何より職人にとって腕を磨き、競い合う機会は新しいものを生み出す。レイトンという田舎街の目玉商品ができることも考えられた。
小さな催しを繰り返し、いずれ街を挙げての大きな祭りにつなげたい。レヴィンの構想を理解してくれたヨーク夫人は喜んで力を貸してくれた。
菓子品評会の主催者はヨーク夫人、審査員は夫人の茶飲み友達である貴族のご婦人方だ。
品評会の触れ込みは商人のフレディがやってくれている。ヨーク夫人からフレディに依頼してもらった。この件にレヴィンが絡んでいることをフレディは知らない。

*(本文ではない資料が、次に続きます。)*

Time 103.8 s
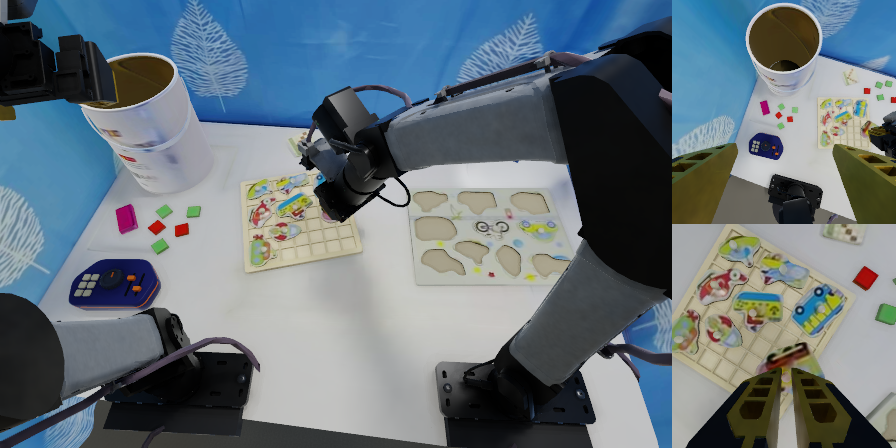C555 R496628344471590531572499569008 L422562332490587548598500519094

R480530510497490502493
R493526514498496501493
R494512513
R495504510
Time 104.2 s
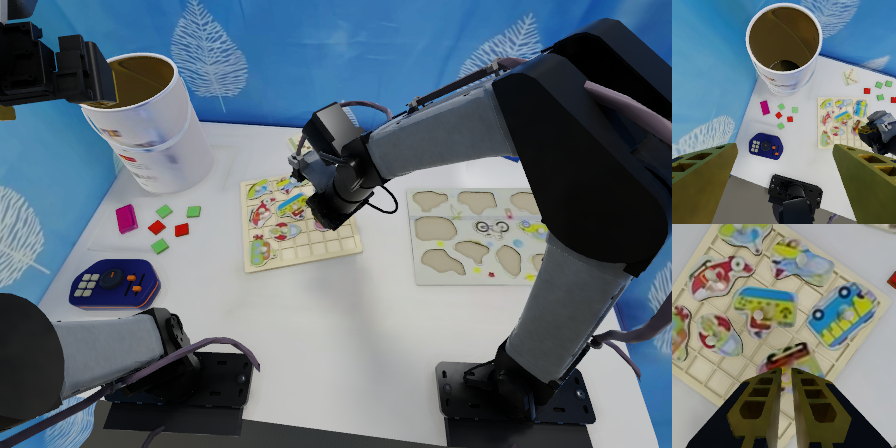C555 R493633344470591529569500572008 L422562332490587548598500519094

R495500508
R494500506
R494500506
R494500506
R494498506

経緯を聞いたクオンは「おもしろそうじゃないか」と言ってくれた。
「ヨーク夫人って、俺の紅茶を買ってくれてる人だろ。いい人だな」
クオンは頬を緩めて紅茶を飲んだ。
「その話が出ると、言い出しにくいんだが」
「?」
レヴィンは一旦、言葉を切った。
「実は、ヨーク夫人がクオンに会いたいと言っているんだ」
「俺に? なんで」
「夫人は以前からクオンの香草茶を買っていた人だ。どんな人が作っているのか、知りたくなったらしい」
「…………」
「品評会の日に、会わせてくれないかと」
クオンはレヴィンの友人だとフレディから聞いたヨーク夫人は、会わせてほしいと言ってきた。品評会の話を快諾してくれた後に言われてしまい、無下に断れなかった。

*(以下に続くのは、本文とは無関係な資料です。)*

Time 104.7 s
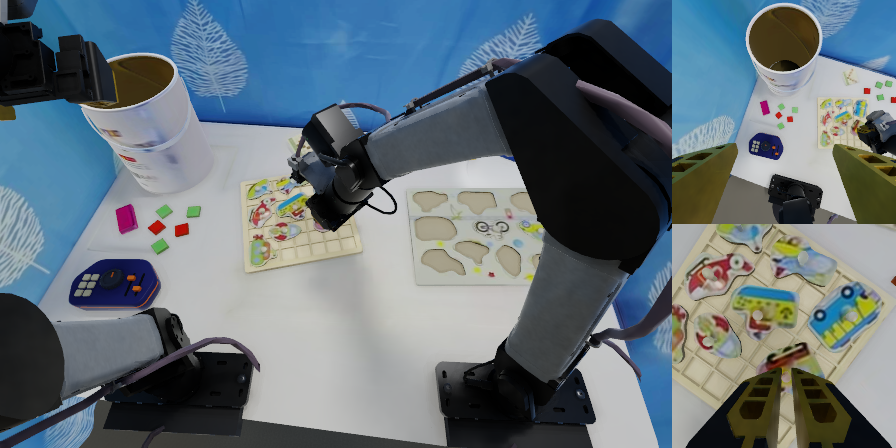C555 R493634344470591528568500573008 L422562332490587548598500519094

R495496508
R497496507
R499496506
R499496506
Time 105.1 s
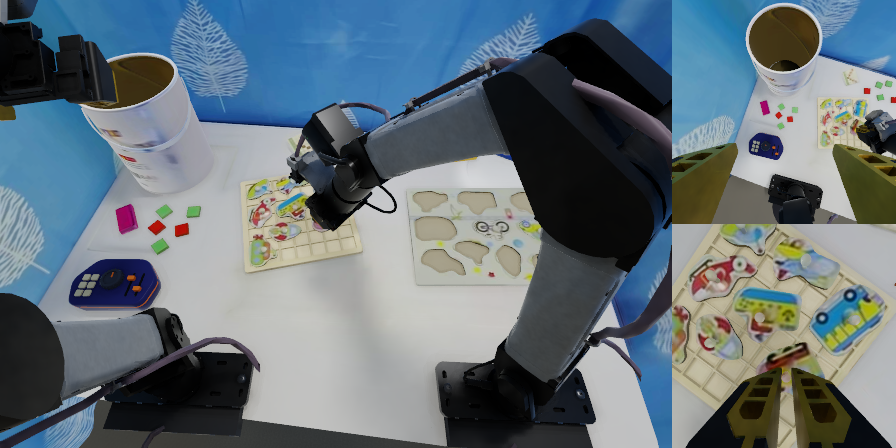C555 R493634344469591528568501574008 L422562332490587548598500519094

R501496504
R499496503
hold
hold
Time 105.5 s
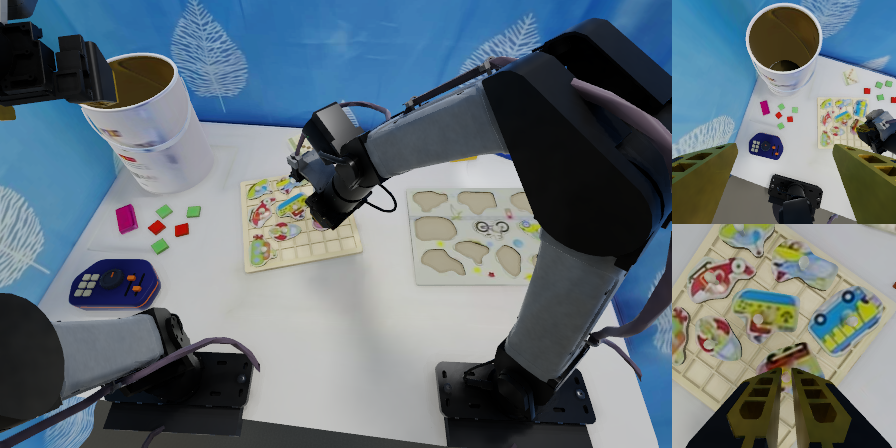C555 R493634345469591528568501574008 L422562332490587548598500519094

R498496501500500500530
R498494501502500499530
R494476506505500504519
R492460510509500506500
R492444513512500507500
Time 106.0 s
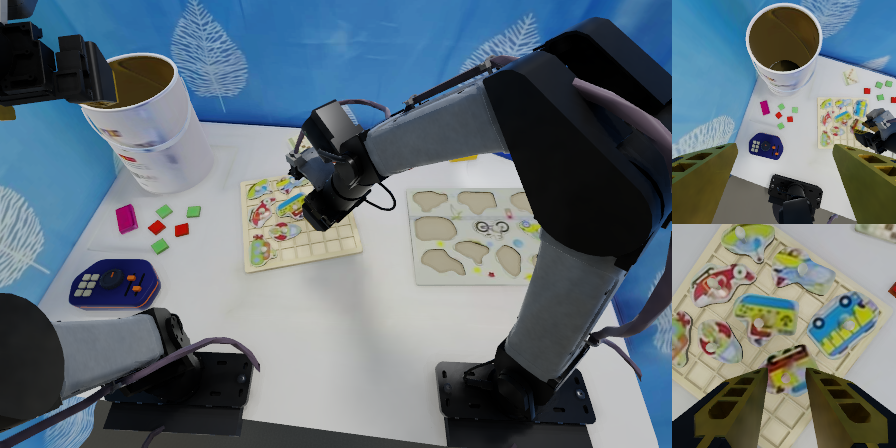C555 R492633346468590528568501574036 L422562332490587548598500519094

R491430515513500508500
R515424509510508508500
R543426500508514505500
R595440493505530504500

クオンは飲んでいたカップを軽く揺らしながら考えていた。
窓から入る陽光がクオンの横顔に当たっている。
沈黙に耐え切れず、レヴィンは口を開いた。
「ダメだろうか……」
クオンはカップをテーブルに置いた。
「ダメってわけじゃないけど。貴族の屋敷に行くんだろ」
レヴィンがうなずくと、クオンはきっぱりと言った。
「着て行く服がない」
クオンは腕を組み、低い声で言った。
「レヴィンの屋敷に行くのとは違う。おまえだから恰好なんて気にしなかったけど、初対面の貴族の屋敷となったら話は別だ。それなりの服装でなければ失礼だろ」
直球で言われるとは思っていなかったが、似たような懸念はするだろうとレヴィンは予測していた。

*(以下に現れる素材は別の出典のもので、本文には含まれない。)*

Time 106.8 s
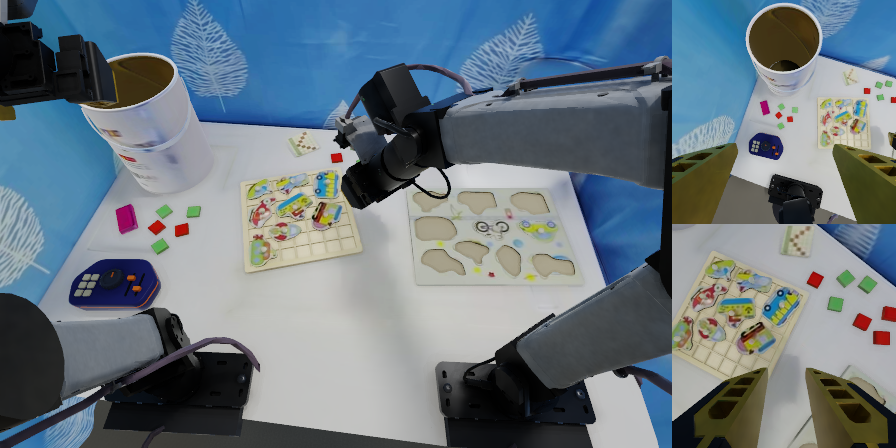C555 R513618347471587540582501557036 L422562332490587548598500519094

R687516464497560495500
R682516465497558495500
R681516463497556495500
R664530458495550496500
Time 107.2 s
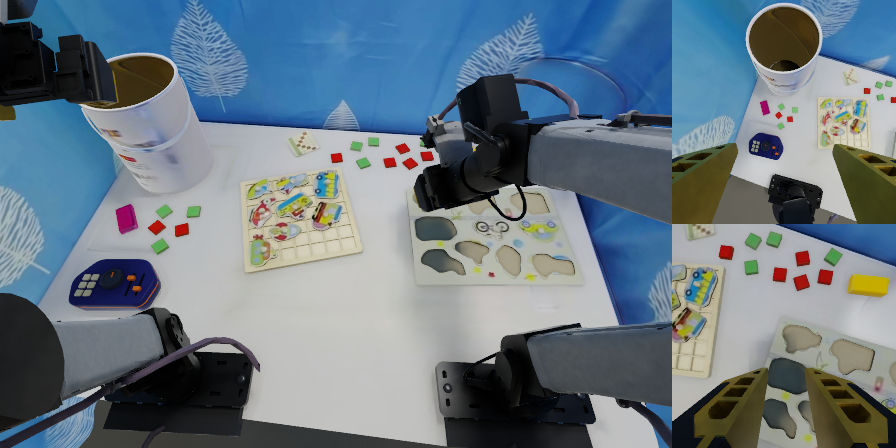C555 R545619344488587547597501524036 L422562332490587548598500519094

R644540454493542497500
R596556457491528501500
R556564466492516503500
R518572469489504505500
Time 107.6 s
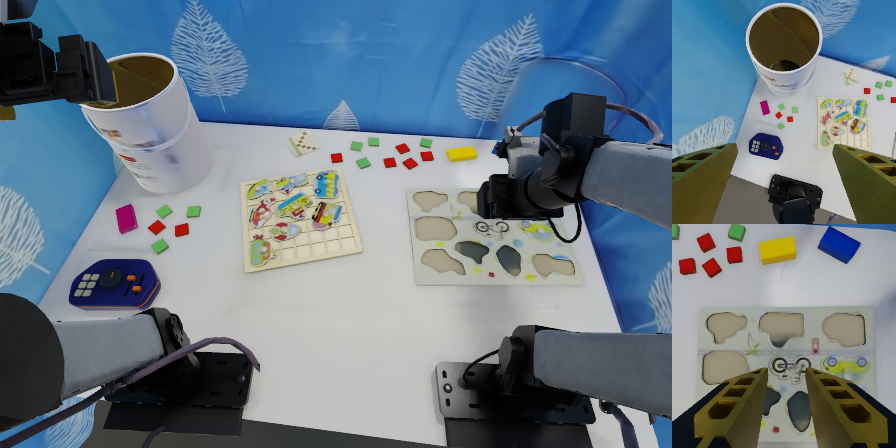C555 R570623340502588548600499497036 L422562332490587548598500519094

「それなら大丈夫だ。クオンの服は作る。モーリスの親戚に仕立て屋がいるんだ。彼に頼めばモーリスも喜ぶし、モーリスも衣装代はいらないと言っている。日頃のお礼代わりに受け取ってほしい」
反論の余地を与えず、一息に言い切る。
クオンはそれでもためらっていた。気乗りはしないようだった。逡巡していたが、大きく息をひとつした。
「わかった。品評会はいつなんだ?」
「二か月後なんだ。服を作るには一か月はかかるから、近いうちに俺の屋敷に来てくれないか」
クオンは渋々だったが、うなずいてくれたのがとてもうれしかった。